Solution: Research the local market before investing. Look for properties in growing areas with stable businesses.
- Regulatory and Legal Risks
Laws about where and how buildings can be used can change. Taxes on property might also change, affecting how much money investors make. Buying and managing property also involves legal rules that can be complicated.
Solution: Work with experts like lawyers, real estate agents, and tax advisors. Stay updated on local laws and plan for changes.
- Operational Risks
Maintaining a building costs money, like fixing things or keeping it safe. If tenants leave, it can take a long time to find new ones. This can mean less money coming in for a while.
When a commercial tenant leaves, their space can stay empty for 6-12 months or longer. If a big part of a property is empty—like 10%, 20%, or even 30%—it can really affect how much money the investor makes.
Solution: Budget for maintenance and have savings for empty periods. Keep good relationships with tenants to reduce turnover.
- Environmental Risks
Some properties might have pollution from past use that can be expensive to clean up. Laws about protecting the environment can also affect what owners can do with their property. Climate change can also affect how safe buildings are from floods or other problems.
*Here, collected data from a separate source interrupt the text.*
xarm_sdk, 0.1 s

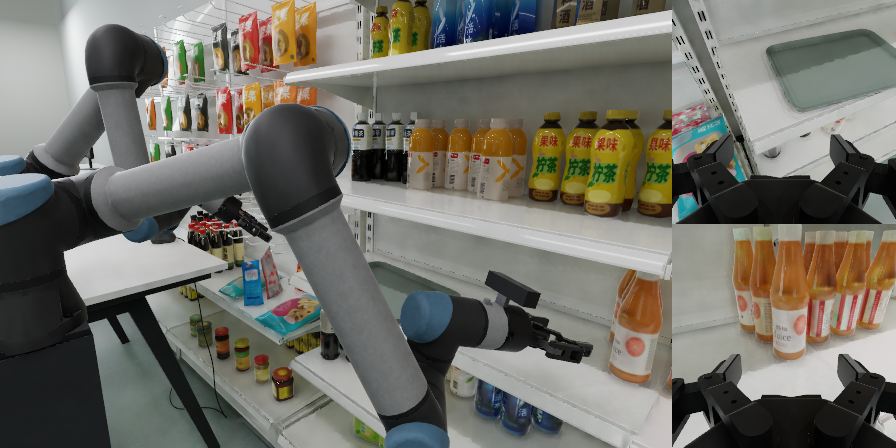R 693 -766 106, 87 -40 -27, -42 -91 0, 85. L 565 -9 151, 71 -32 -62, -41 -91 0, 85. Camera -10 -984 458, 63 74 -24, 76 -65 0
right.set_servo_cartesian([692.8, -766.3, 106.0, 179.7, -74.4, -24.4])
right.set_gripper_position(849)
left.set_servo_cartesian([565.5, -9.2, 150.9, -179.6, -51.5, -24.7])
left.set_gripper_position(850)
Solution: Do environmental checks before buying. Follow environmental laws and plan for climate changes when building or managing property.
- Financial Risks
When investing in commercial real estate, financial risks loom large, especially when borrowing money to purchase properties. Borrowing entails paying interest, which adds to the overall cost of ownership. If interest rates increase, as they can with changes in economic conditions, the cost of borrowing also rises, potentially squeezing profit margins.
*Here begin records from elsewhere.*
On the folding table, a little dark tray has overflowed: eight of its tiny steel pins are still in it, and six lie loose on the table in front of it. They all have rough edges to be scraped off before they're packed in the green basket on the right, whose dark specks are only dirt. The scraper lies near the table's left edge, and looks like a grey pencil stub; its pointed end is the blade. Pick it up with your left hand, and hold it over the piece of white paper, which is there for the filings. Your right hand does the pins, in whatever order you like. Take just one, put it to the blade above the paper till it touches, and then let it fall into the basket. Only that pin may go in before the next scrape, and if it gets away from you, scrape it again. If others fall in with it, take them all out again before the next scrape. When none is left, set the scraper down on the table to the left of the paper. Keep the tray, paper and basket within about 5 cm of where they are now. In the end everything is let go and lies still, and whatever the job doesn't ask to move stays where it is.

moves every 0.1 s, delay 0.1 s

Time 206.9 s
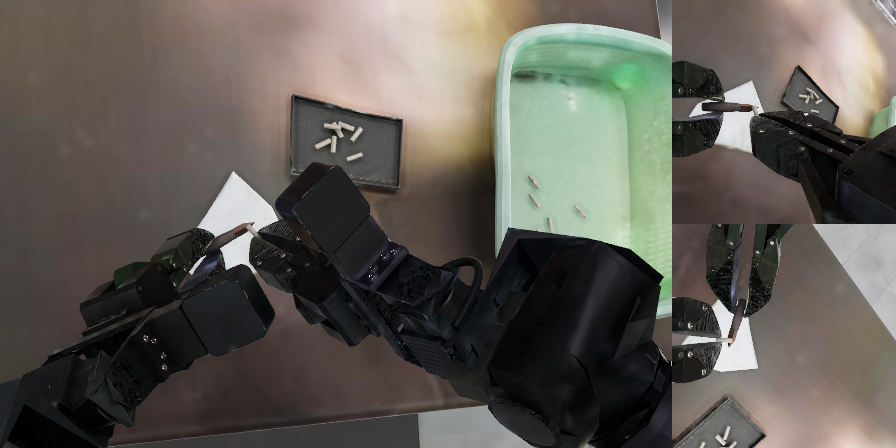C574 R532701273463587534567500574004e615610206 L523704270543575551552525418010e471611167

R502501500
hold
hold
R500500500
Another significant financial risk is ‘leveraging’, which involves using borrowed funds to finance a large portion of the property purchase. While leverage can amplify returns if property values rise, it also magnifies losses if property values decline. This scenario can leave investors vulnerable to financial strain, especially if rental income doesn’t cover mortgage payments and other expenses.
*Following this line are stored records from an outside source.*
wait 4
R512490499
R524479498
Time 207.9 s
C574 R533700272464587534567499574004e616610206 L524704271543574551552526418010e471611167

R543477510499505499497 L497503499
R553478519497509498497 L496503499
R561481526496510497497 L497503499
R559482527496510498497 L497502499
Solution: Plan finances carefully. Consider fixed-rate loans to avoid surprises with interest rates. Don’t borrow more than you can afford to pay back.
- Lack of Knowledge
Investing in commercial real estate can be tricky if you don’t have experience or knowledge of how the market works. Unlike buying a home, commercial properties involve different factors like lease agreements, property management, and market dynamics that can be unfamiliar to new investors.
Solution: To overcome this challenge, it’s beneficial to seek guidance from experienced professionals such as real estate agents who specialize in commercial properties. They can provide valuable insights into market trends, property valuation, and potential risks specific to commercial real estate.
Additionally, starting with smaller investments allows you to gain hands-on experience and learn the intricacies of managing commercial properties without exposing yourself to excessive financial risk.
By both methods, you can build confidence and knowledge gradually, making more informed investment decisions in the competitive Canadian commercial real estate market.
The Bottom Lines
Investing in commercial real estate in Canada can be a smart way to grow your money, but it’s not without risks. Economic changes, market fluctuations, legal issues, and operational challenges can all impact your investment.
To manage these risks, it’s crucial to stay informed, diversify your investments, and work with experts like lawyers and real estate agents. By taking these steps, you can make more informed decisions and increase your chances of success in the Canadian market.